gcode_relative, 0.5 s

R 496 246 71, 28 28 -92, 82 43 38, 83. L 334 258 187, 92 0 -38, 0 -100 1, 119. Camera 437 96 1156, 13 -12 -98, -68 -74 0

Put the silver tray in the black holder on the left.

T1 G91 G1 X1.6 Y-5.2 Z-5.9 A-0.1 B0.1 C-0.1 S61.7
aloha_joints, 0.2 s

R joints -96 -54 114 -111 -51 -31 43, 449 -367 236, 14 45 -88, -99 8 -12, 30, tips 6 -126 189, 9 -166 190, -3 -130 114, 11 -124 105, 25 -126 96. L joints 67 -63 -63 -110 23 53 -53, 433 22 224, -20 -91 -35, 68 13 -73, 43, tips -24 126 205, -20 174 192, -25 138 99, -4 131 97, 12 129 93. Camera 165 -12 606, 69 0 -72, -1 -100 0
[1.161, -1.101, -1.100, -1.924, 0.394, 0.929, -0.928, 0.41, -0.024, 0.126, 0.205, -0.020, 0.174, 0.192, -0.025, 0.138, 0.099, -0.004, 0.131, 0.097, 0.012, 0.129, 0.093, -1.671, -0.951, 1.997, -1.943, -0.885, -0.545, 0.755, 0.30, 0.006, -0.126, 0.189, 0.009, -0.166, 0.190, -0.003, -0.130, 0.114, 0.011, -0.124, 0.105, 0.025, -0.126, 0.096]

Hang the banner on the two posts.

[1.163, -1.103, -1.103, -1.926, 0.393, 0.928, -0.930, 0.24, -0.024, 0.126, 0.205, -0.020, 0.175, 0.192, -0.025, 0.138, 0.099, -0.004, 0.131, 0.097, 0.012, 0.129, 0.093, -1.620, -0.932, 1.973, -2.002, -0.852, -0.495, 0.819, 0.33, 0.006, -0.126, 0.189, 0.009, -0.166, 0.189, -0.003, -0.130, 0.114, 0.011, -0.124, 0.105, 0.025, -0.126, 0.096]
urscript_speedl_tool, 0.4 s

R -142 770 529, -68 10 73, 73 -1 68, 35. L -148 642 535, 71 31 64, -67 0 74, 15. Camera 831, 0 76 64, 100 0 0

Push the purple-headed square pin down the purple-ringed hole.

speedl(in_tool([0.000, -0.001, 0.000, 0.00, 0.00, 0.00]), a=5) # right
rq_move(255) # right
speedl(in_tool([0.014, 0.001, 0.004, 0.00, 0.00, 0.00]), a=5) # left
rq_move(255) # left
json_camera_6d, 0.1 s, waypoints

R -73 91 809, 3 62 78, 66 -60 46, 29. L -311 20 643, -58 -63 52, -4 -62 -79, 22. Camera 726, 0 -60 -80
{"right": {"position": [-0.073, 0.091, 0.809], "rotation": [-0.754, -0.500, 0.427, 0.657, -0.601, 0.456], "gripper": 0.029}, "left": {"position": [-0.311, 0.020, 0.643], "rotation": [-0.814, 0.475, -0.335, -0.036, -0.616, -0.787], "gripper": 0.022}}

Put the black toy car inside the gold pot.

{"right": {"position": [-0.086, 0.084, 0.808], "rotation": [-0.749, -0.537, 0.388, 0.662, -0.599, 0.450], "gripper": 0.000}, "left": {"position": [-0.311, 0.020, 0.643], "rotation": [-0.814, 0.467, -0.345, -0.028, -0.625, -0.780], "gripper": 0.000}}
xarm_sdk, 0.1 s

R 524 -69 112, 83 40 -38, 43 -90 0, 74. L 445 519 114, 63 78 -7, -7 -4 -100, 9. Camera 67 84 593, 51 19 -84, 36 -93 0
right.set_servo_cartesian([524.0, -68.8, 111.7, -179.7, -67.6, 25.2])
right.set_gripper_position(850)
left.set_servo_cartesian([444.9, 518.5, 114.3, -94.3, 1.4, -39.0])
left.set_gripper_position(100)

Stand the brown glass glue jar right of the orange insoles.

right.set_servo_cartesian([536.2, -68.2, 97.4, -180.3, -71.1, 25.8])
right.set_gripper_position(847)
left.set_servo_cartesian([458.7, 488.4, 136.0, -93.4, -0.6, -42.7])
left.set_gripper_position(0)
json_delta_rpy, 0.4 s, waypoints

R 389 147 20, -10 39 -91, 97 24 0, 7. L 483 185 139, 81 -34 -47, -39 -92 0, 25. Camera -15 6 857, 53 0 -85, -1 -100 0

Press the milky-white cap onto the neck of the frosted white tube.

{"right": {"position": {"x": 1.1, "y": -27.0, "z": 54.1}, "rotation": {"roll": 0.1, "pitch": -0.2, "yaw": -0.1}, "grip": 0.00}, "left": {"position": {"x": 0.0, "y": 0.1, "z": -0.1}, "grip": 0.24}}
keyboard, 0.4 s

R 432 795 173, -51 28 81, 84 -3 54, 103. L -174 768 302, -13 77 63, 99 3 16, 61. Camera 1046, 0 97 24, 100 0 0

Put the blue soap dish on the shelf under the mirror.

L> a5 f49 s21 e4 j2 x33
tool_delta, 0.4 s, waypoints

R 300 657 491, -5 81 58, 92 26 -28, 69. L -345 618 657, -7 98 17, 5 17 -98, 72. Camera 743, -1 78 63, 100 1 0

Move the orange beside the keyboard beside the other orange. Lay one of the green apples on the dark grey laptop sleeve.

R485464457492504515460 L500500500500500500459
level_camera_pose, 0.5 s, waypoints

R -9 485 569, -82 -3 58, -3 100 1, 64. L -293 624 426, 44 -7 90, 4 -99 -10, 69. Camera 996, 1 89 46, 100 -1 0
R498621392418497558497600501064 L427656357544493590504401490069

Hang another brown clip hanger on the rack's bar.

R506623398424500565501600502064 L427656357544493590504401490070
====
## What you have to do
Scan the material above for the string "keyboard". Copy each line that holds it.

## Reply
keyboard, 0.4 s
Move the orange beside the keyboard beside the other orange. Lay one of the green apples on the dark grey laptop sleeve.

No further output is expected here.